Vivid, perfect memory is one of the perks of upload technology, but with my malfunctions I can’t even get those right.
I jerk free of the shadows and end up on the road beside the airfield. This isn’t a memory I’d choose. When I was thirteen, not long after Sophia died, my parents took me all sorts of places trying to cheer me up. During one of those attempts we stopped at Luke Air Force Base. Mom, Dad, Matthew James, and I stood beside the chain-link fence with the Arizona sun beating down on us as it leached the sky a dull blue. The air smelled of rain without a cloud in sight. The necklace I wore that day feels too tight now and I want nothing more than to take it off, but the memory doesn’t work that way. Mom and Dad stood close to me, but all I could think about was the terrible inside-twisty feeling of everything being so wrong.

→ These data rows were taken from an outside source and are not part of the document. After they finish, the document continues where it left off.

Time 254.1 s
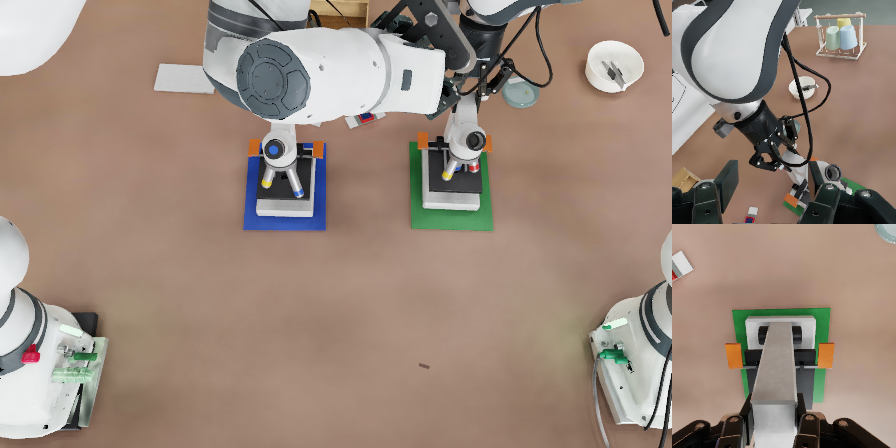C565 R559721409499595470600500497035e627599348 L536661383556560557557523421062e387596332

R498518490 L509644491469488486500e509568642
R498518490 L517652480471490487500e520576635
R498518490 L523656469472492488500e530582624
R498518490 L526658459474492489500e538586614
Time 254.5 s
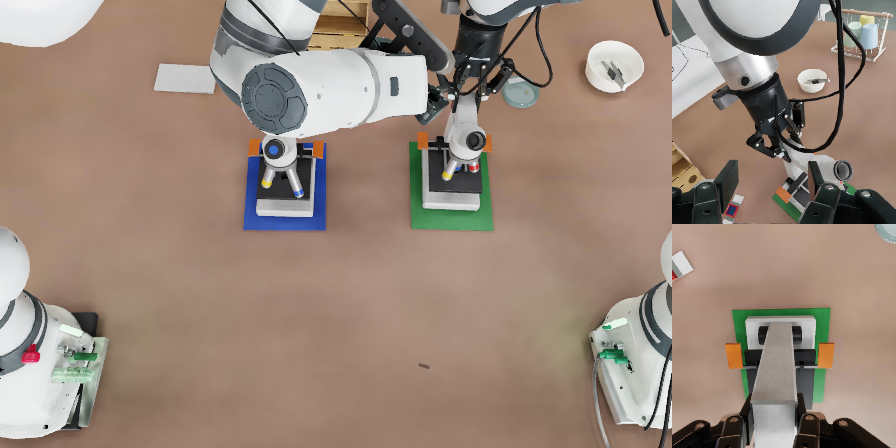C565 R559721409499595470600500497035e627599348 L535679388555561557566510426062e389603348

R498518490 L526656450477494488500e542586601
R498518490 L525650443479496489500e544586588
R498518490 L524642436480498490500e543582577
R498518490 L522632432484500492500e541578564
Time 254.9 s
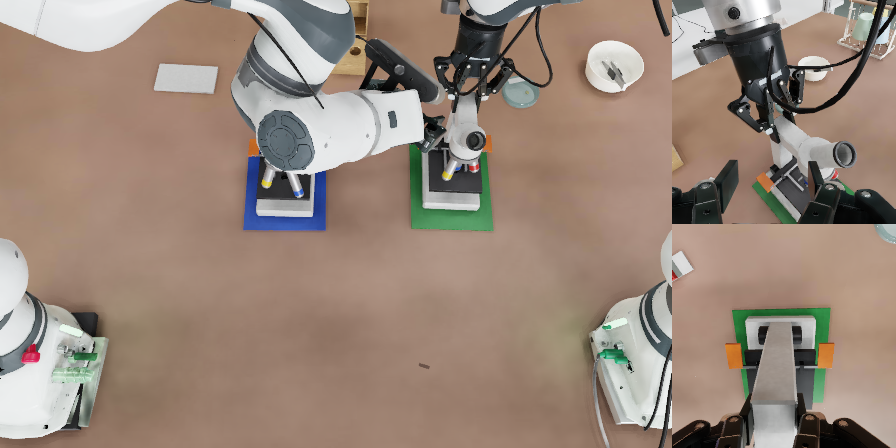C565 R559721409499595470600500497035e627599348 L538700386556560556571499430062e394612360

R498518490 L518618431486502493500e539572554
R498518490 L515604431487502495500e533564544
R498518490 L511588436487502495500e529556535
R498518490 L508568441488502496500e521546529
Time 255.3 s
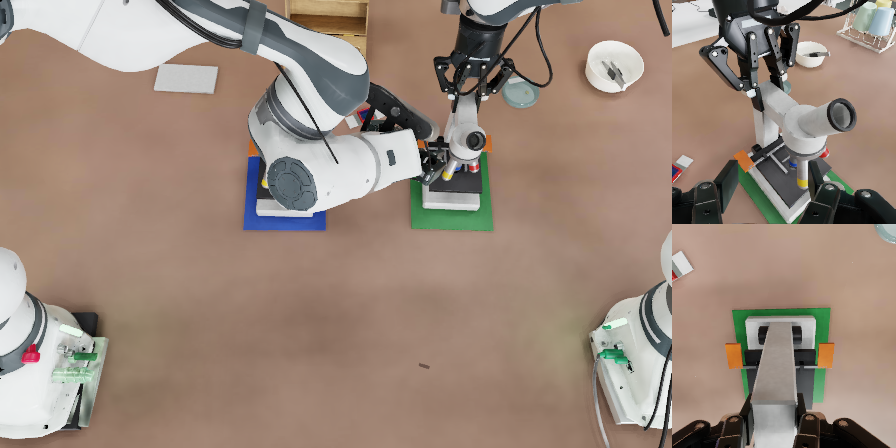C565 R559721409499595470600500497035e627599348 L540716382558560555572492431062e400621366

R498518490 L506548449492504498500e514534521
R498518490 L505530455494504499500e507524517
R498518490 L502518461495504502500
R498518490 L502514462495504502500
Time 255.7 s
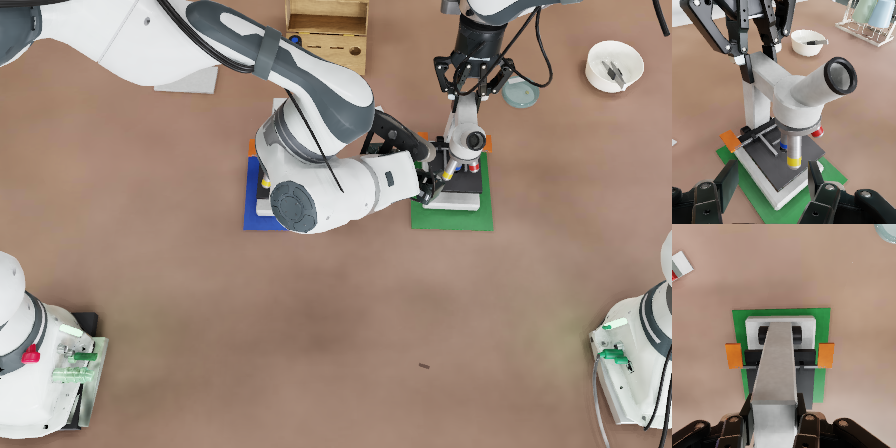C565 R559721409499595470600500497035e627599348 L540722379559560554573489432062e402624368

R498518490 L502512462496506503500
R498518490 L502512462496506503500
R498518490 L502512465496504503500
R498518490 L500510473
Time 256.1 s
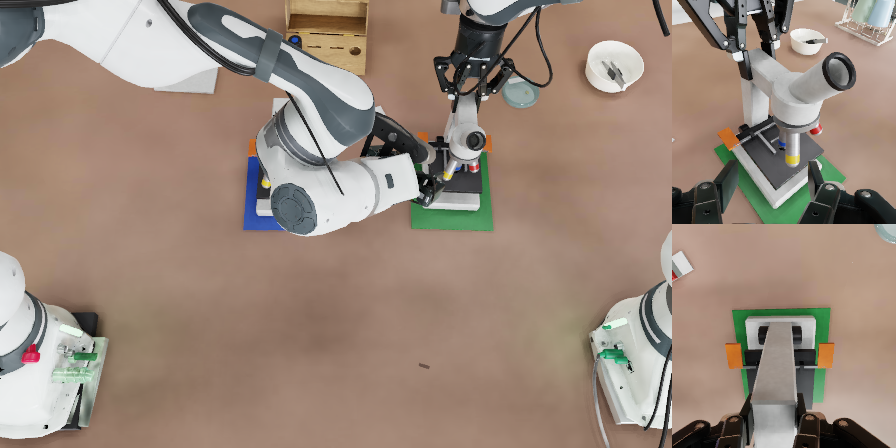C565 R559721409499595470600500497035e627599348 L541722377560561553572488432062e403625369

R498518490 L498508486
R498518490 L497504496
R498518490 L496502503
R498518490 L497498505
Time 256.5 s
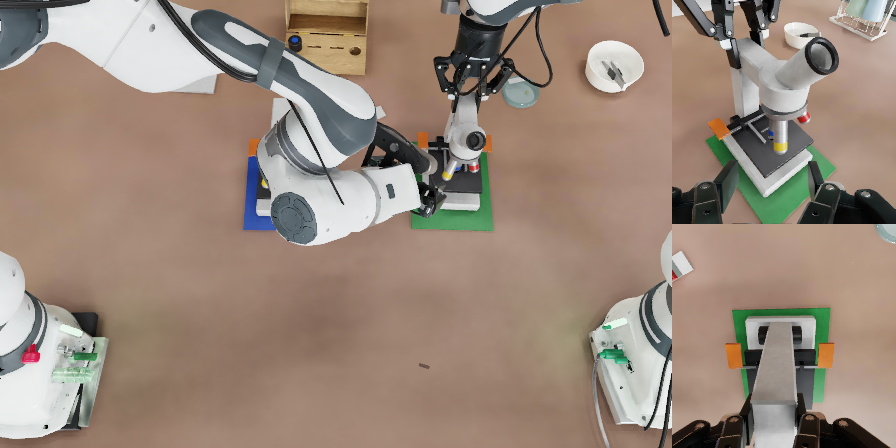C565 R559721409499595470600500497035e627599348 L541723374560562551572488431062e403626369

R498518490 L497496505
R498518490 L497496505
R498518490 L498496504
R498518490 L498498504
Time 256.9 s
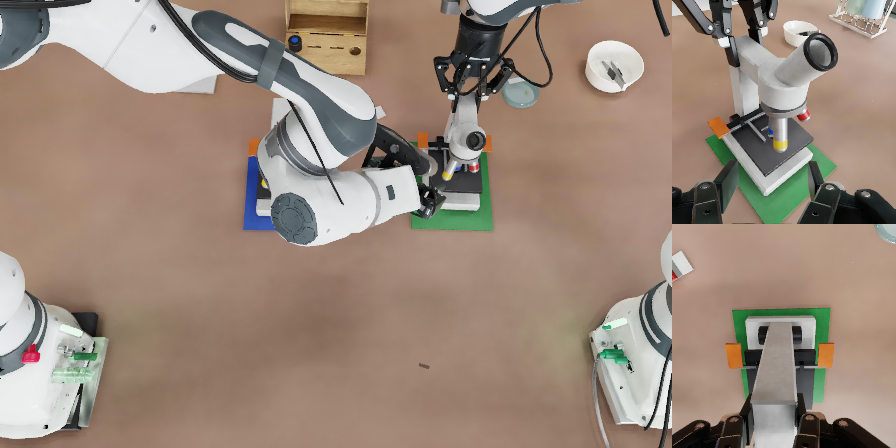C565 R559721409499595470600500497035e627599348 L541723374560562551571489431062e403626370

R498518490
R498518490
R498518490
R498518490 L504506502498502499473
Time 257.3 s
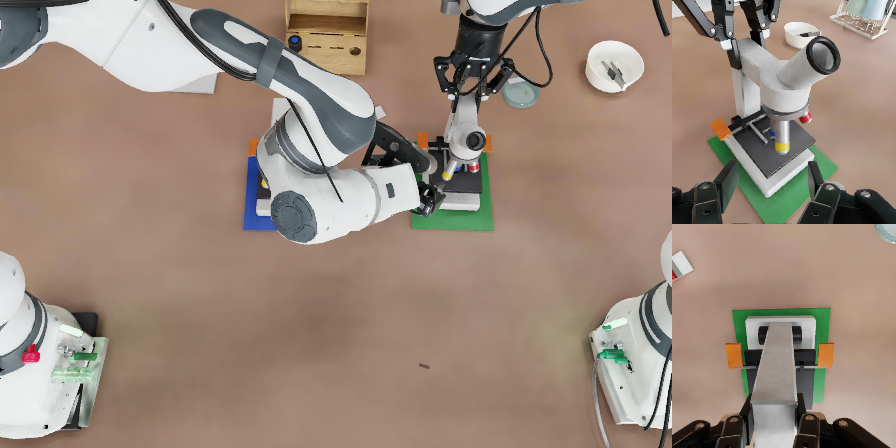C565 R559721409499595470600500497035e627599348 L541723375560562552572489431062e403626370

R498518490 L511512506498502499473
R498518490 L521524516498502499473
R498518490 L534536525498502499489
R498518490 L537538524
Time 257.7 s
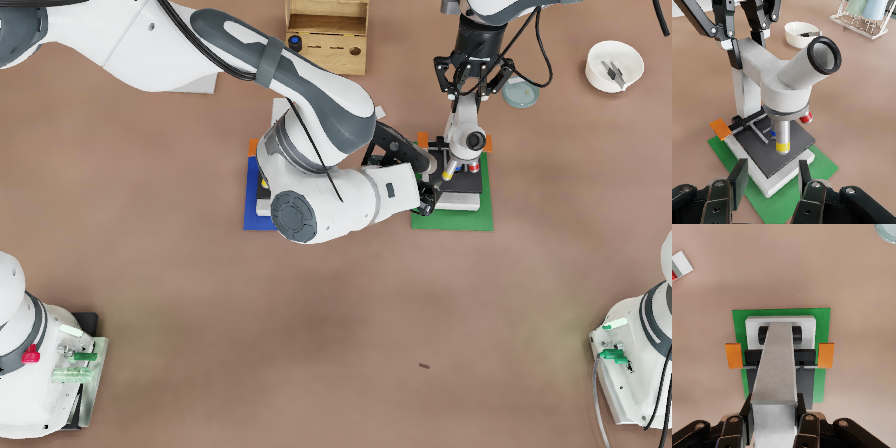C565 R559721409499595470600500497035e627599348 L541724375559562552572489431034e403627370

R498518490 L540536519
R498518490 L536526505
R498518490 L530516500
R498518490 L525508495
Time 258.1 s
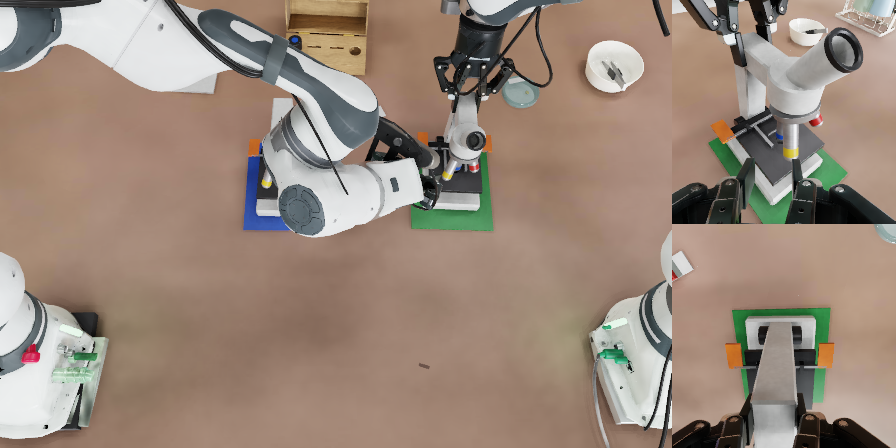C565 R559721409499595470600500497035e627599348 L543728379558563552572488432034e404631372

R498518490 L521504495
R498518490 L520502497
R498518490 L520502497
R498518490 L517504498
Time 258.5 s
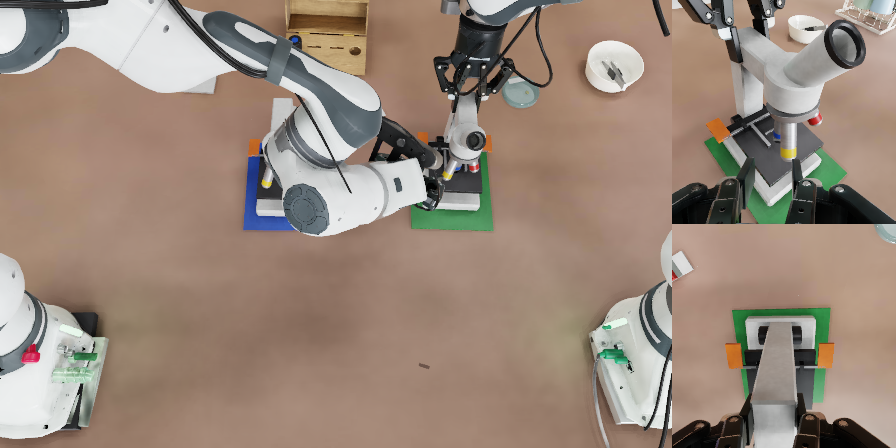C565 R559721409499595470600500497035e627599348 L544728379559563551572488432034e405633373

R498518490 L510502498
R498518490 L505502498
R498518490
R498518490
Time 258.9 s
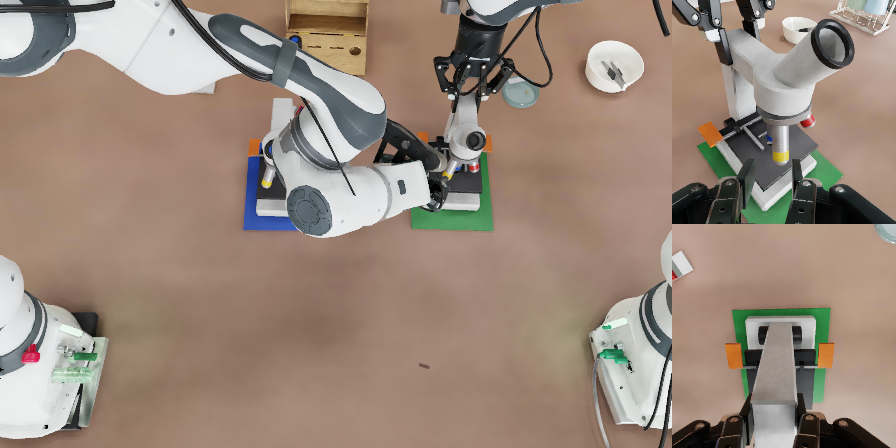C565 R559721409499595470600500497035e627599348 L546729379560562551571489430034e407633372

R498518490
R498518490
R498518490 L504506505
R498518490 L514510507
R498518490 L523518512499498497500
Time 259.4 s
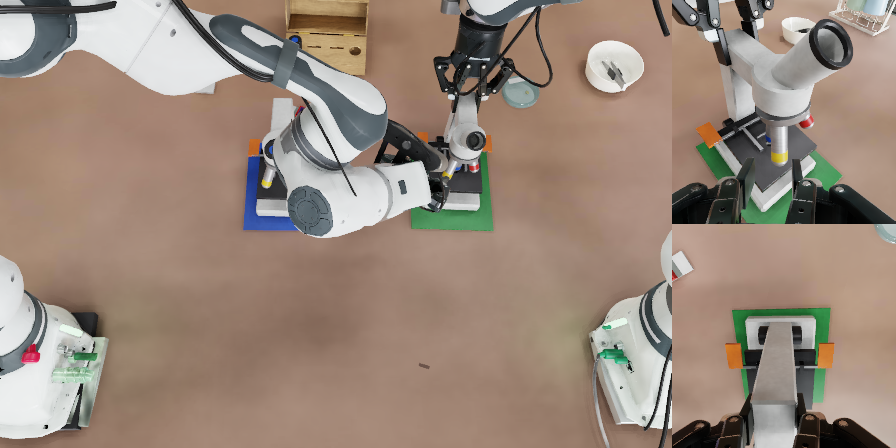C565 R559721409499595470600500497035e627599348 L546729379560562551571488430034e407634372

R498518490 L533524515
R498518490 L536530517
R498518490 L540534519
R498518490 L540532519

Sophia would never grow up and fly. She’d never even get to see a plane.
My eyes prickled as a jet engine roared, the ground beneath our feet rumbling. Matthew James, ten years old at the time, let out a whoop and jumped against the chain-link fence. "This is more like it!" he yelled. The rest of his words were swallowed by the roar of the plane.
A whoosh of adrenaline surged through me as the jet zoomed off—a child-like excitement I don’t remember having felt. Some of the pressure lifts from my chest.
Dad sighed and squeezed my shoulder. "We can take you someplace else if you’d rather?"
I don’t mind watching a few more, but I said, "Yes, please."
Matthew James scowled.
* * *
The files from Earth include forty-eight years of updates sent to me at the speed of light while I slept. In those files was the discovery of another rocky planet, AB.6—this one looking even less promising than AB.4, so they didn’t send me there right away.
It’s taken me two months at my reduced speeds, but AB.6 is within spitting distance. During that time I’ve been awake, malfunctioning, and staving off panic by reliving memories and avoiding shadows. I can watch my video library thousands of times per hour, but somehow memories take longer.
Once again the ship’s cameras fail to respond, so I’m blind as the ship settles into high orbit around the planet. Metal clunks within the capsule as the bay doors open to release the five Little Guys that will take pictures and run analysis of the planet below.
I reboot and run another self-diagnostic that tells me the same thing as the others:
Great. As if I didn’t know that before running the tests. The least it could do is give me an idea of where my processing went haywire.